Attorney General K K Venugopal and Additional Solicitor General Madhavi Goradia Divan told a bench of Justices R F Nariman, Navin Sinha and K M Joseph that armed forces operate in peculiar circumstances where jawans and officers are posted in forward inhospitable terrain, while their wives are taken care of by their units at the family accommodation, which are frequently visited by officers and JCOs to look after their well-being.
Venugopal said when jawans and officers are at forward locations, they must be free from the worry of the well-being of their families and should not be perturbed by the thought that in the absence of adultery as an offence, as has been ruled by the SC in its September 27, 2018 judgment, someone may enter into an adulterous relationship with their family members. That is the reason why adultery should continue to be an offence categorised as “unbecoming conduct” under the Army, Navy and Air Force Acts, he said. The AG, however, also said the rules will apply to both men and women in uniform found guilty of adultery.
Justice Nariman-led bench agreed with Venugopal and said Article 33 of the Constitution enables Parliament to enact laws for armed forces restricting fundamental rights of the personnel and that adultery could still continue as an offence under the ‘unbecoming act’ provision in the laws governing armed forces. However, the bench sent the MoD’s plea to the CJI for placing it before a five-judge bench as the judgment declaring ‘adultery’ provision in the IPC unconstitutional was rendered by a bench of the same strength.
The MoD said, “Persons subject to Army Act, Navy Act and Air Force Act, by virtue of Article 33 of the Constitution of India, being a distinct class, any promiscuous or adulterous acts by such persons should be allowed to be governed by the provisions of Sections 45 or 63 of the Army Act, Sections 45 or 65 of the Air Force Act and Sections 54 (2) or 74 of the Navy Act being special legislation and considering the requirements of discipline and proper discharge of their duty.”
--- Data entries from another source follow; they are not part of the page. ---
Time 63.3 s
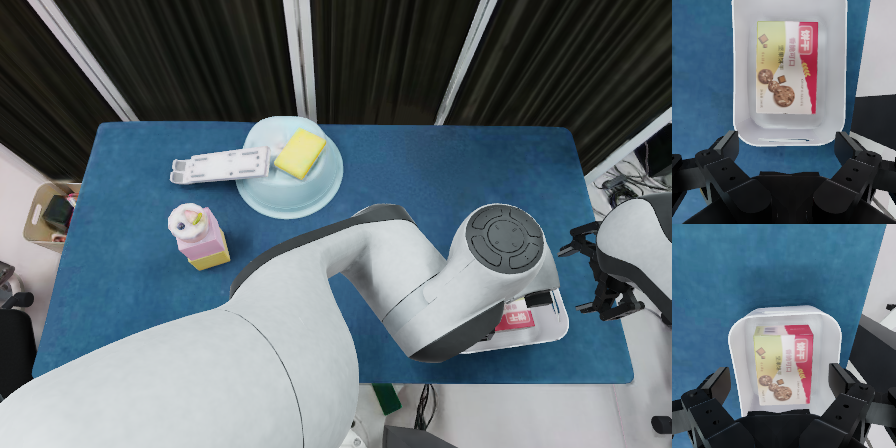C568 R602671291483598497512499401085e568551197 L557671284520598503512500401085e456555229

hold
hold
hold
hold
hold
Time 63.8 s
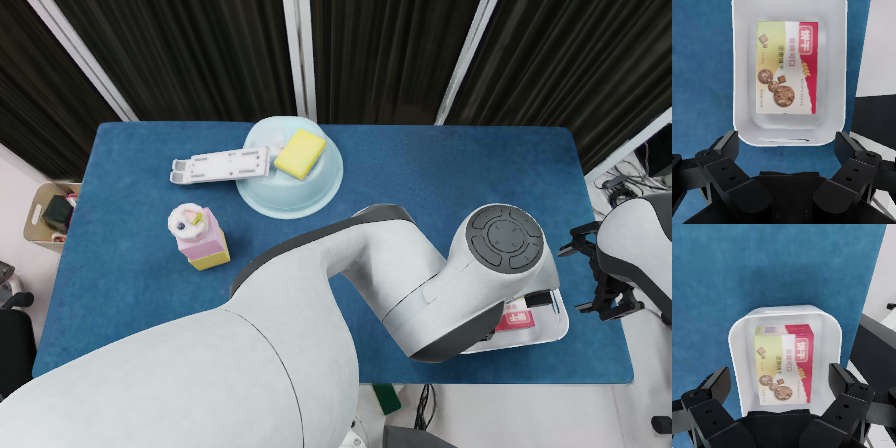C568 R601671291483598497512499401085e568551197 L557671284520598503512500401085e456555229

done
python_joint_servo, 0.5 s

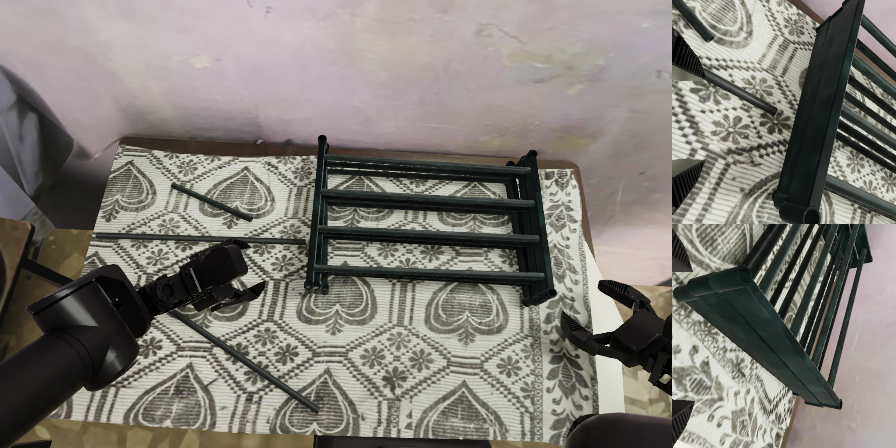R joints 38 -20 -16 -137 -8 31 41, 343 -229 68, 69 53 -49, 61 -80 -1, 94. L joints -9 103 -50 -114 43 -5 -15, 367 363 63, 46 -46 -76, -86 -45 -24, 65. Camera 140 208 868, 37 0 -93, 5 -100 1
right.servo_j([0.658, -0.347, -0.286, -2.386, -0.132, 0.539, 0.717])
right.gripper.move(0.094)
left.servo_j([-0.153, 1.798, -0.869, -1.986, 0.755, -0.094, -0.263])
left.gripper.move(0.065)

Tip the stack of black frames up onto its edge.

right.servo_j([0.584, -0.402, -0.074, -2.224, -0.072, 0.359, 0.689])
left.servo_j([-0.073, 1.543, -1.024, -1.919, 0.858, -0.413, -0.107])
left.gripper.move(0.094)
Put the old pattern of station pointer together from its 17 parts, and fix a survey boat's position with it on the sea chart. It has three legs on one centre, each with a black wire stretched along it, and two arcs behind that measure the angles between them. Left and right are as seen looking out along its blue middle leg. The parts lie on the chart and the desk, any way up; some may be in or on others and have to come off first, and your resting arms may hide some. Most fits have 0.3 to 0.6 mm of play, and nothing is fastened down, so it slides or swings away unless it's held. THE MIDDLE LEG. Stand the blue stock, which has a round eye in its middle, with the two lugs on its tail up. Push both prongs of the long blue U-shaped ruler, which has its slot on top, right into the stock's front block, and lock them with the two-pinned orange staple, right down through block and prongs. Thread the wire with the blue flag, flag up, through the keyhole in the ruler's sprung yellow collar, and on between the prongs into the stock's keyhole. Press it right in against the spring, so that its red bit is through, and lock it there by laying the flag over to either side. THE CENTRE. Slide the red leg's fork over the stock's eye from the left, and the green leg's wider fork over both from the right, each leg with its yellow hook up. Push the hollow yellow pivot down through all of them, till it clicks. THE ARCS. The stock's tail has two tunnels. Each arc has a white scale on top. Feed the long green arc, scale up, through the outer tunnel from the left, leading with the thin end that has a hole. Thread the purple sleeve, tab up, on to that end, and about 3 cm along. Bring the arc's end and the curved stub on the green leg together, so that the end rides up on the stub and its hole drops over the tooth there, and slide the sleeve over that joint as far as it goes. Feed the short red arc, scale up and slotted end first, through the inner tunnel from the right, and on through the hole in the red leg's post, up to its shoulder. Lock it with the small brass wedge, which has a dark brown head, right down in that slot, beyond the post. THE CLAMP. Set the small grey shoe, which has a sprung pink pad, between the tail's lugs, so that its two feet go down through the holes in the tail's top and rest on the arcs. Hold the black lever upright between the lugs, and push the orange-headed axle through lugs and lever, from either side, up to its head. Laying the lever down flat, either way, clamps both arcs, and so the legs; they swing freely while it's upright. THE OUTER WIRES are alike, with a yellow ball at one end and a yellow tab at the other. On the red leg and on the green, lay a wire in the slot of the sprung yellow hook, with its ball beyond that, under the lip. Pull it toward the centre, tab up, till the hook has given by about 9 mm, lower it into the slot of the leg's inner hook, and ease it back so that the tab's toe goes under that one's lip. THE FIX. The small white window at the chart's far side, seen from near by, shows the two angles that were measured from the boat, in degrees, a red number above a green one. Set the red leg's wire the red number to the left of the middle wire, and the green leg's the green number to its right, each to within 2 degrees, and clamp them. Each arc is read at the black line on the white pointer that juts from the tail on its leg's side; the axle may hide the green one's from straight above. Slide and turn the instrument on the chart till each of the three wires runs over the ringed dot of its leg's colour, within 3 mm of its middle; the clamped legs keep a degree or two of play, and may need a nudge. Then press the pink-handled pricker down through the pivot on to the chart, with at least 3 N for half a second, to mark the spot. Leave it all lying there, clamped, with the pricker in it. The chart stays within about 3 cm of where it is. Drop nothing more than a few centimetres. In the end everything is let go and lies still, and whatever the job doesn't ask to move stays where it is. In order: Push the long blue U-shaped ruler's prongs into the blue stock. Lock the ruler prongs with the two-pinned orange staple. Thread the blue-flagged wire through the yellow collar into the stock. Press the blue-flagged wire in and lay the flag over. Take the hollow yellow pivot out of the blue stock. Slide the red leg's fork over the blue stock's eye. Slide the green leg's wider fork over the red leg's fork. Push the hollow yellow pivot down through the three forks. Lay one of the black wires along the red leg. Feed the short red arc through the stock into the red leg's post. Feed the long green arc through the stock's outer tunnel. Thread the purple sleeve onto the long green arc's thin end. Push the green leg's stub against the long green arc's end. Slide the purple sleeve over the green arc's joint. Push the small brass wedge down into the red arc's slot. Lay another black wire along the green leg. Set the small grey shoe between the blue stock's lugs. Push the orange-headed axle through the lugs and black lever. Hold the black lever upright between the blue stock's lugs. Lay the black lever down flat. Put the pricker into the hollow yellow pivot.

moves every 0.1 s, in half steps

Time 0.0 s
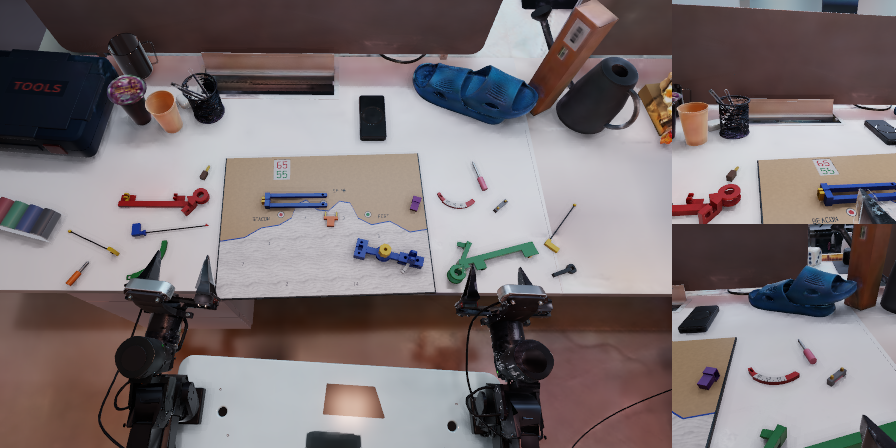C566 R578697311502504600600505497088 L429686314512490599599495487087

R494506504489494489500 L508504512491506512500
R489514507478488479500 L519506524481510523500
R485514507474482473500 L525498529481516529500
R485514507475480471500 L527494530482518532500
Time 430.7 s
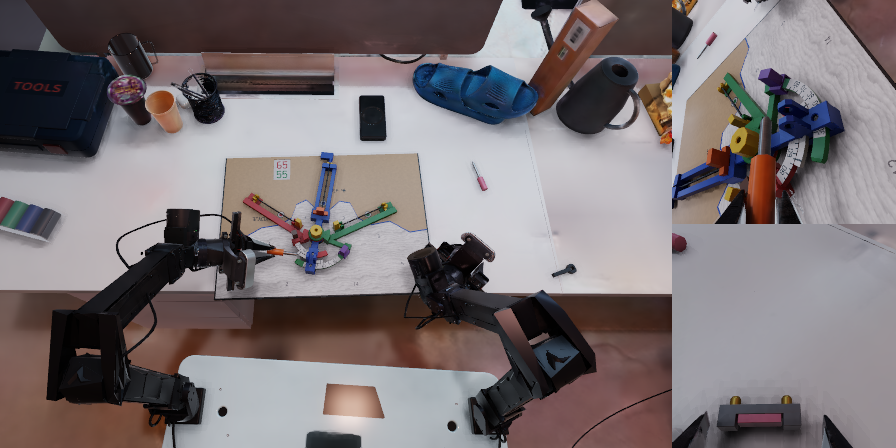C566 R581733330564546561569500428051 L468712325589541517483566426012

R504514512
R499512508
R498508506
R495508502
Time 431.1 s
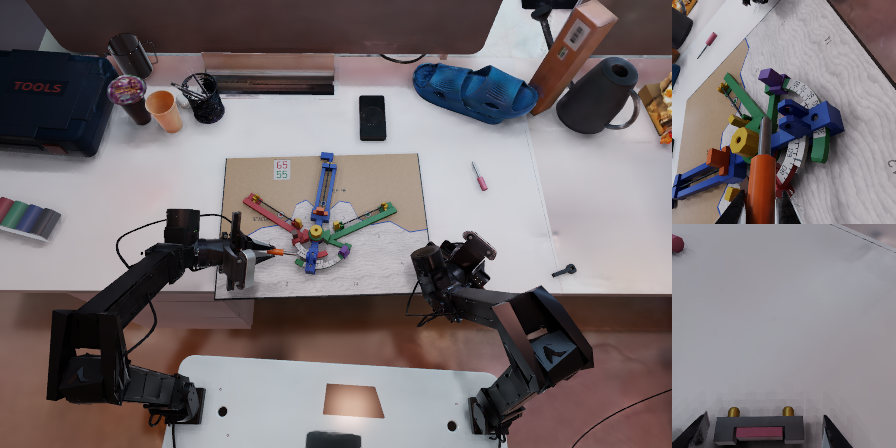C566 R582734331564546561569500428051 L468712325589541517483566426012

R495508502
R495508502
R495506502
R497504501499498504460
Venugopal said, “In view of Article 33, whether the judgment in Joseph Shine would prevent the Armed Forces from proceeding against a person subject to the Army Act, who is guilty of what would in effect be an adulterous act? For this purpose, it may be pointed out that unlike Section 497 of IPC (adultery), the Armed Forces do not make a difference between a male or a female, who is subject to the Army Act, if they are guilty of an offence. In other words, dehors Section 497, the Army would equally proceed against a female subject to the Act, if she enters into an adulterous/illicit relationship.”
“Applying the 2018 SC judgment, one would find that the first ground for invalidating Section 497, namely, that it was manifestly arbitrary, would be traceable to Article 14 of the Constitution. The second aspect mentioned that Section 497 was discriminatory towards women and treated them as chattel and thus violated Article 14 and the third aspect of the violation of privacy under Article 21, are all matters which would be covered by Article 33 of the Constitution, where the provisions of the Army Act would prevail, notwithstanding their being inconsistent with fundamental rights,” the ministry said.
“One has to remember that the Armed Forces exist in an environment wholly different and distinct from civilians. Honour is a sine qua non of the service. Courage, and devotion to duty, even at the risk of one’s lives, is part of the unwritten contract governing the members of the Armed Forces,” it said.
“Therefore, ‘promiscuous or adulterous act’ by persons subject to the Army Act, Navy Act and Air Force Act would still be offences for which either criminal or disciplinary action could be initiated under Army Act Section 63 or Section 45 and under corresponding provisions of Navy Act and Air Force Act respectively, proceeding on the basis that these are acts of misconduct that would be covered by these two provisions,” it said.